Welcome Guest

Search:

Article Submission - SEO Scores » Health-and-fitness » Exercise » Bodybuilding Contest Dieting

Bodybuilding Contest Dieting

View PDF | Print View
by: Guest
Total views: 20
Word Count: 812

These two requirements are somewhat unnatural in that the body prefers to gain both muscle and fat together or lose them together.


As all sports involve a process in which new standards are created, new records set and then every effort possible made to exceed those standards and break those records, in bodybuilding it means extending our conceptions of just how far we can take the development of the human body.
It isn't just what what you have, its also, how you look.


So bodybuilders began to concentrate more and more on dieting.
In trying to diet away fat, competitors were putting themselves on such severe diets that they ended up dieting away a large percentage of their muscle mass.


Shrinking your body by severe dieting is a long way from following a program that will burn fat without much or any loss of lean muscle mass.
The reasons:

1.


2.


Added to this, many bodybuilders have traditionally allowed themselves to bulk up gaining excessive body fat between contests.


Bodybuilders nowadays are beginning to understand the contest dieting process much more clearly.
So the first rule of contest dieting is: Watch your diet all season long so that you are within a few pounds of your contest weight when you start your contest diet.
Training will help you burn off another half-pound.


Many bodybuilders advocate losing your fat early and gaining muscle right up to the contest.


What contest dieting and all other kinds of weight-loss diets have in common is this: To burn off body fat you have to expend more energy than the calories you take in.


We have already discussed the fact that losing body fat has to be accomplished without burning up significant amounts of muscle mass.


All diets involve reduced calories.
But this idea doesn't work for these reasons: When you reduce caloric intake too much, your basal metabolic rate slows and you burn less fat during the day.
Therefore our third rule becomes: The contest diet should be designed to include the fewest calories possible without creating nutritional deficiencies.

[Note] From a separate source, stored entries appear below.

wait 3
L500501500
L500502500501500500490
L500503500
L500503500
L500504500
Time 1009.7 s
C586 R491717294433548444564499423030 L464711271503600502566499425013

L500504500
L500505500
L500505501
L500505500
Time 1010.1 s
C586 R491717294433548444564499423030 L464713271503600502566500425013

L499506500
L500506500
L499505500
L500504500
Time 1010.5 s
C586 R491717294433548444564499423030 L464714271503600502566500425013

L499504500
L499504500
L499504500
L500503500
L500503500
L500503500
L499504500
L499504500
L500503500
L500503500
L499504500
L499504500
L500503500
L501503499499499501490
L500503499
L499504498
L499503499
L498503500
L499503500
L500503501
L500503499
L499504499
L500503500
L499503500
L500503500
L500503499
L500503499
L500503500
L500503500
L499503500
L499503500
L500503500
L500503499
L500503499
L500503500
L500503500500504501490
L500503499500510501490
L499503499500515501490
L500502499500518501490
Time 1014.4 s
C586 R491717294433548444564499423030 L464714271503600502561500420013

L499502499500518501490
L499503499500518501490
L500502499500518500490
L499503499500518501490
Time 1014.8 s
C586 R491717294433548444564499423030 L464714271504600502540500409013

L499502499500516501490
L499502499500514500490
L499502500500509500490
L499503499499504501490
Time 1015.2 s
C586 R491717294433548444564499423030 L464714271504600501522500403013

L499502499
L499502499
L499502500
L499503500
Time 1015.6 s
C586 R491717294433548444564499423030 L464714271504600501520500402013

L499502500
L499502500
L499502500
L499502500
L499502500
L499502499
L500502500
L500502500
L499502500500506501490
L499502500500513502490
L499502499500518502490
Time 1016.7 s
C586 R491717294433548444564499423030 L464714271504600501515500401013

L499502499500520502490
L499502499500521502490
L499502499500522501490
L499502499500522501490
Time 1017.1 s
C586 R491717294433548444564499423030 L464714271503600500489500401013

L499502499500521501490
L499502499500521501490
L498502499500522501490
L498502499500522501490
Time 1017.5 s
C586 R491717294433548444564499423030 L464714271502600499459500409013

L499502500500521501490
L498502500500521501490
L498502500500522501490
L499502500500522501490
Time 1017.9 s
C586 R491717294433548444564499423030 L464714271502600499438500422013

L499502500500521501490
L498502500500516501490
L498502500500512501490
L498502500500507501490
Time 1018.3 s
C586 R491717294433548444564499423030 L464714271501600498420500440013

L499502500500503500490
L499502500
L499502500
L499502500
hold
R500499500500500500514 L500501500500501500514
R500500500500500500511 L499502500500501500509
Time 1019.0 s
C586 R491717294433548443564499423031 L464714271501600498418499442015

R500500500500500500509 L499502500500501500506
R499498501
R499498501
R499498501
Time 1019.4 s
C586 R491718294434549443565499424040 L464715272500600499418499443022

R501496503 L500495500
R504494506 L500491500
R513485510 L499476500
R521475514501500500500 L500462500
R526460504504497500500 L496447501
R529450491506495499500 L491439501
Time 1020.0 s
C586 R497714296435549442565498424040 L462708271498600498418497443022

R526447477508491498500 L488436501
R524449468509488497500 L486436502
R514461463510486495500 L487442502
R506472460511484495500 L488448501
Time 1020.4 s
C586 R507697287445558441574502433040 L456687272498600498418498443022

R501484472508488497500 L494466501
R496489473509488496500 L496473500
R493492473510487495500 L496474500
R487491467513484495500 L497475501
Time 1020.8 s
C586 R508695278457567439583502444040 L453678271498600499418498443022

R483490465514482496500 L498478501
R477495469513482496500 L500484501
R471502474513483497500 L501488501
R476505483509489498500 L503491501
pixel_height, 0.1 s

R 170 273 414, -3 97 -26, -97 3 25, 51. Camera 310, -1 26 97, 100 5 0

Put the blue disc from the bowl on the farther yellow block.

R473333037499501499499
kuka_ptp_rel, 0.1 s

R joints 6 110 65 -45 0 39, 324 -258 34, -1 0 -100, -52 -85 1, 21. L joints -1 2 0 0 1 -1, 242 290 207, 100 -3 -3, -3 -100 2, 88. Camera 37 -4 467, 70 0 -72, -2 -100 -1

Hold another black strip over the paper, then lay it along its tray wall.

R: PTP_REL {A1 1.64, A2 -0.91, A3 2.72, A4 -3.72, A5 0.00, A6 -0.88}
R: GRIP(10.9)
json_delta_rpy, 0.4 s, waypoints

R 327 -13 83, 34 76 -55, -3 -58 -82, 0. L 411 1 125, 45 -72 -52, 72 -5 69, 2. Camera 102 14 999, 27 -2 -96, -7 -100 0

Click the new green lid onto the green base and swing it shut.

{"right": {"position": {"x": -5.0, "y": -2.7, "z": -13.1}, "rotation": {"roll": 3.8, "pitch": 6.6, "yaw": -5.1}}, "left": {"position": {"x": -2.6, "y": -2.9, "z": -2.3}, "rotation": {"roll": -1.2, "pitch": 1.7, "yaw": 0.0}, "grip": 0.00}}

As a bodybuilder dieting for a contest you need to reduce your intake of fats as much as possible.
So eating a diet with zero fat content is not advised.
Keep your fats (including oils, bullet, whole dairy, and red meats) to a minimum.
Experts" have been telling us for years that bodybuilders, athletes and human beings in general don't need large amounts of protein, that the RDA of one gram of protein for every kilo (2.


More recent studies show this is not nearly enough for bodybuilders and probably isn't enough even for the average person.


Healthy, hard-training bodybuilders (unless they have certain medical conditions) have little to fear from eating larger amounts of protein.
But if you eat less protein than you need, you have prevented your body from building and maintaining maximum muscle mass.


With protein at a fixed level and fat at a fixed low level, the only variable is carbohydrate.
When you are preparing for a contest, performance involves maintaining muscle while minimizing bodyfat.


Determining how much carbohydrate per day involves not depriving your muscle of carbohydrate.
Obviously, this is not a good diet for bodybuilders when you dehydrate like this your muscles get small and flat.


Carbohydrates, of course, come in all different forms.
Sugar is carbohydrate, as is wine.


Carbohydrate food like sweet potatoes, brown rice, vegetables contain allot of fiber.


Eating high-fiber foods allows you to eat more, feel full, and avoid a feeling of hunger and deprivation without taking in a large amount of calories.
This isn't true.


The purpose of the diet is to lose subcutaneous fat.
But you may also have intramuscular fat in your body, fat that is like marbling you see in an expensive steak.
If you continue to diet past the point where you have gotten rid of your subcutaneous fat, all you will do is make yourself smaller and smaller without getting harder or more ripped.
How could the percentages be so high? Because these were large 200 pound ripped to the bone individuals, and the bigger you are, the more muscle you have, the more intramuscular fat you will have as well.
So keep that in mind as well.
As your muscles fill up with glycogen and water, you suddenly begin to look bigger, more muscular and super ripped.
"I'm holding water," bodybuilders are always saying a few weeks before a contest, but what is really happening is they are dehydrated due to low levels of glycogen but the little water they do have is temporarily positioned subcutaneously.
Nor should you drop your sodium levels except as part of the immediate pre-contest preparation program only three days prior.

About the Author

To learn more about effective body building techiques go to: muscle building techniques


Rating: Not yet rated

Comments

No comments posted.

Add Comment

You do not have permission to comment. If you log in, you may be able to comment.